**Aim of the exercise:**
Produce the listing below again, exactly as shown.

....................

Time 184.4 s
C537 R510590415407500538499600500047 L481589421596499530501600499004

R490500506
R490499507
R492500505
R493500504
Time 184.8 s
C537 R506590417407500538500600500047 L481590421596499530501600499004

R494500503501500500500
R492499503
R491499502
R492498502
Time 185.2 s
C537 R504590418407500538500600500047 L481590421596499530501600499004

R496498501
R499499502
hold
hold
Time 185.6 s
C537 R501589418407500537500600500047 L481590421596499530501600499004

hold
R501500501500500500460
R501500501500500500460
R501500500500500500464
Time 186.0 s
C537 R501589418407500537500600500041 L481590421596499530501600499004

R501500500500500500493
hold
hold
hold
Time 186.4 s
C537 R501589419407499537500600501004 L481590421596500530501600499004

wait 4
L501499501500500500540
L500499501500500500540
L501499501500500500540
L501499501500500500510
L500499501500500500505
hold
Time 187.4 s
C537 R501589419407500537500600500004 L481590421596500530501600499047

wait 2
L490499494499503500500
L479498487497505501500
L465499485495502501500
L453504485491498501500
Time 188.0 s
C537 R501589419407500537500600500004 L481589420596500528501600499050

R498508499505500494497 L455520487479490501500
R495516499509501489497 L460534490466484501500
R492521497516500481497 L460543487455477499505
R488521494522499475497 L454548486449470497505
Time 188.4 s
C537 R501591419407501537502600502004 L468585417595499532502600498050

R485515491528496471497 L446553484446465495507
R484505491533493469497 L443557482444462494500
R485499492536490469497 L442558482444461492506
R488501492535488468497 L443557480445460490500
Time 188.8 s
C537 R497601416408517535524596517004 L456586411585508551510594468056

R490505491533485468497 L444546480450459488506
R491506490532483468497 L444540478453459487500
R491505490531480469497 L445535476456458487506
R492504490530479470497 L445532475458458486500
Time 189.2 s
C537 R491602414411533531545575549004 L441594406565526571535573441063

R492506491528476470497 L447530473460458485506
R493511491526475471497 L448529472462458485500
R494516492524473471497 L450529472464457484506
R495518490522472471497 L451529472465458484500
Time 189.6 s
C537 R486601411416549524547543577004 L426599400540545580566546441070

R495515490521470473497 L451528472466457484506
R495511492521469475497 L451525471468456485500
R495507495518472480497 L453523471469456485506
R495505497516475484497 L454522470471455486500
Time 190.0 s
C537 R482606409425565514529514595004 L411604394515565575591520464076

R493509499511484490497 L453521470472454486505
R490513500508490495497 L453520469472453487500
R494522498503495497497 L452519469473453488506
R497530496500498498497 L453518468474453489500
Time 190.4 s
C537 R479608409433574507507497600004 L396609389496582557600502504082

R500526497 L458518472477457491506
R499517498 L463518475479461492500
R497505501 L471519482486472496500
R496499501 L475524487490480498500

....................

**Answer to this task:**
Time 184.4 s
C537 R510590415407500538499600500047 L481589421596499530501600499004

R490500506
R490499507
R492500505
R493500504
Time 184.8 s
C537 R506590417407500538500600500047 L481590421596499530501600499004

R494500503501500500500
R492499503
R491499502
R492498502
Time 185.2 s
C537 R504590418407500538500600500047 L481590421596499530501600499004

R496498501
R499499502
hold
hold
Time 185.6 s
C537 R501589418407500537500600500047 L481590421596499530501600499004

hold
R501500501500500500460
R501500501500500500460
R501500500500500500464
Time 186.0 s
C537 R501589418407500537500600500041 L481590421596499530501600499004

R501500500500500500493
hold
hold
hold
Time 186.4 s
C537 R501589419407499537500600501004 L481590421596500530501600499004

wait 4
L501499501500500500540
L500499501500500500540
L501499501500500500540
L501499501500500500510
L500499501500500500505
hold
Time 187.4 s
C537 R501589419407500537500600500004 L481590421596500530501600499047

wait 2
L490499494499503500500
L479498487497505501500
L465499485495502501500
L453504485491498501500
Time 188.0 s
C537 R501589419407500537500600500004 L481589420596500528501600499050

R498508499505500494497 L455520487479490501500
R495516499509501489497 L460534490466484501500
R492521497516500481497 L460543487455477499505
R488521494522499475497 L454548486449470497505
Time 188.4 s
C537 R501591419407501537502600502004 L468585417595499532502600498050

R485515491528496471497 L446553484446465495507
R484505491533493469497 L443557482444462494500
R485499492536490469497 L442558482444461492506
R488501492535488468497 L443557480445460490500
Time 188.8 s
C537 R497601416408517535524596517004 L456586411585508551510594468056

R490505491533485468497 L444546480450459488506
R491506490532483468497 L444540478453459487500
R491505490531480469497 L445535476456458487506
R492504490530479470497 L445532475458458486500
Time 189.2 s
C537 R491602414411533531545575549004 L441594406565526571535573441063

R492506491528476470497 L447530473460458485506
R493511491526475471497 L448529472462458485500
R494516492524473471497 L450529472464457484506
R495518490522472471497 L451529472465458484500
Time 189.6 s
C537 R486601411416549524547543577004 L426599400540545580566546441070

R495515490521470473497 L451528472466457484506
R495511492521469475497 L451525471468456485500
R495507495518472480497 L453523471469456485506
R495505497516475484497 L454522470471455486500
Time 190.0 s
C537 R482606409425565514529514595004 L411604394515565575591520464076

R493509499511484490497 L453521470472454486505
R490513500508490495497 L453520469472453487500
R494522498503495497497 L452519469473453488506
R497530496500498498497 L453518468474453489500
Time 190.4 s
C537 R479608409433574507507497600004 L396609389496582557600502504082

R500526497 L458518472477457491506
R499517498 L463518475479461492500
R497505501 L471519482486472496500
R496499501 L475524487490480498500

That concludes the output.